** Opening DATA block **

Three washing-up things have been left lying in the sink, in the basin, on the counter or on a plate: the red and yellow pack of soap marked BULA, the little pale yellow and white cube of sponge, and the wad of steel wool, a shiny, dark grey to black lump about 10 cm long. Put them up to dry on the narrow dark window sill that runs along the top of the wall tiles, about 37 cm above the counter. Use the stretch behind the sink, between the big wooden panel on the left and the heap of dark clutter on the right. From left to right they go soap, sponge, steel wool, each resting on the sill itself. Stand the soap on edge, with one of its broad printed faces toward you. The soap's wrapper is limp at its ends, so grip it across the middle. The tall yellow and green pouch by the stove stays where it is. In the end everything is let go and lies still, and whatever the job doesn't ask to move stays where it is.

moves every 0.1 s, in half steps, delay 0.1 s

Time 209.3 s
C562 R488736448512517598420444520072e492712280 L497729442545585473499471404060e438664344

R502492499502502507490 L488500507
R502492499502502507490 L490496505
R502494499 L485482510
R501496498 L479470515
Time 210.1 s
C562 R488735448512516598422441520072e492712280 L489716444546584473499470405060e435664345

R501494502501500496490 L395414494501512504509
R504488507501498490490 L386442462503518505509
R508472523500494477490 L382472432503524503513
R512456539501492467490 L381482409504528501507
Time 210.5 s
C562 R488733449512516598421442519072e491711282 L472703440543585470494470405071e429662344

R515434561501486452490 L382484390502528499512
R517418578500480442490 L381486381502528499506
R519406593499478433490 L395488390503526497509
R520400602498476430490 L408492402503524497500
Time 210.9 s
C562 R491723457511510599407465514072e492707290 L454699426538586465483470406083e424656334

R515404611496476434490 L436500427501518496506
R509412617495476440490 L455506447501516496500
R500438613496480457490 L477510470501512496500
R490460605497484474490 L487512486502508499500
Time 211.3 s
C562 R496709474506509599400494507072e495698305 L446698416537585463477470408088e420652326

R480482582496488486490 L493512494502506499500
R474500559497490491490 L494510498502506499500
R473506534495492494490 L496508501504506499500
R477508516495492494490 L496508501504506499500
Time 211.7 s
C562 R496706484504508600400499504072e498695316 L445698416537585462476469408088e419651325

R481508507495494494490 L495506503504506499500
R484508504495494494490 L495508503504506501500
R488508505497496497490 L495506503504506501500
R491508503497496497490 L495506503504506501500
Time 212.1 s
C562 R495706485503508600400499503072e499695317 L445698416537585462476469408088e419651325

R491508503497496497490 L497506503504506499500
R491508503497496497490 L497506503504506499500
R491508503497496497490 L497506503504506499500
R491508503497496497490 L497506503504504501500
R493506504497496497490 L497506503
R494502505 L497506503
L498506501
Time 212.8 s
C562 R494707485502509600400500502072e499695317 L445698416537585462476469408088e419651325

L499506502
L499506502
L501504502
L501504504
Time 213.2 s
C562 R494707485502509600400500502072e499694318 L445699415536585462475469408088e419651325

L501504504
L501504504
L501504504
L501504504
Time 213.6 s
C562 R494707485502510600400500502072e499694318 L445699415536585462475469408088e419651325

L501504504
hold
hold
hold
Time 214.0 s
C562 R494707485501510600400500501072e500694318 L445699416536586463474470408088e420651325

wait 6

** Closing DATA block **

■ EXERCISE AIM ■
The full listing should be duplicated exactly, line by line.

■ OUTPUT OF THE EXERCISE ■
Three washing-up things have been left lying in the sink, in the basin, on the counter or on a plate: the red and yellow pack of soap marked BULA, the little pale yellow and white cube of sponge, and the wad of steel wool, a shiny, dark grey to black lump about 10 cm long. Put them up to dry on the narrow dark window sill that runs along the top of the wall tiles, about 37 cm above the counter. Use the stretch behind the sink, between the big wooden panel on the left and the heap of dark clutter on the right. From left to right they go soap, sponge, steel wool, each resting on the sill itself. Stand the soap on edge, with one of its broad printed faces toward you. The soap's wrapper is limp at its ends, so grip it across the middle. The tall yellow and green pouch by the stove stays where it is. In the end everything is let go and lies still, and whatever the job doesn't ask to move stays where it is.

moves every 0.1 s, in half steps, delay 0.1 s

Time 209.3 s
C562 R488736448512517598420444520072e492712280 L497729442545585473499471404060e438664344

R502492499502502507490 L488500507
R502492499502502507490 L490496505
R502494499 L485482510
R501496498 L479470515
Time 210.1 s
C562 R488735448512516598422441520072e492712280 L489716444546584473499470405060e435664345

R501494502501500496490 L395414494501512504509
R504488507501498490490 L386442462503518505509
R508472523500494477490 L382472432503524503513
R512456539501492467490 L381482409504528501507
Time 210.5 s
C562 R488733449512516598421442519072e491711282 L472703440543585470494470405071e429662344

R515434561501486452490 L382484390502528499512
R517418578500480442490 L381486381502528499506
R519406593499478433490 L395488390503526497509
R520400602498476430490 L408492402503524497500
Time 210.9 s
C562 R491723457511510599407465514072e492707290 L454699426538586465483470406083e424656334

R515404611496476434490 L436500427501518496506
R509412617495476440490 L455506447501516496500
R500438613496480457490 L477510470501512496500
R490460605497484474490 L487512486502508499500
Time 211.3 s
C562 R496709474506509599400494507072e495698305 L446698416537585463477470408088e420652326

R480482582496488486490 L493512494502506499500
R474500559497490491490 L494510498502506499500
R473506534495492494490 L496508501504506499500
R477508516495492494490 L496508501504506499500
Time 211.7 s
C562 R496706484504508600400499504072e498695316 L445698416537585462476469408088e419651325

R481508507495494494490 L495506503504506499500
R484508504495494494490 L495508503504506501500
R488508505497496497490 L495506503504506501500
R491508503497496497490 L495506503504506501500
Time 212.1 s
C562 R495706485503508600400499503072e499695317 L445698416537585462476469408088e419651325

R491508503497496497490 L497506503504506499500
R491508503497496497490 L497506503504506499500
R491508503497496497490 L497506503504506499500
R491508503497496497490 L497506503504504501500
R493506504497496497490 L497506503
R494502505 L497506503
L498506501
Time 212.8 s
C562 R494707485502509600400500502072e499695317 L445698416537585462476469408088e419651325

L499506502
L499506502
L501504502
L501504504
Time 213.2 s
C562 R494707485502509600400500502072e499694318 L445699415536585462475469408088e419651325

L501504504
L501504504
L501504504
L501504504
Time 213.6 s
C562 R494707485502510600400500502072e499694318 L445699415536585462475469408088e419651325

L501504504
hold
hold
hold
Time 214.0 s
C562 R494707485501510600400500501072e500694318 L445699416536586463474470408088e420651325

wait 6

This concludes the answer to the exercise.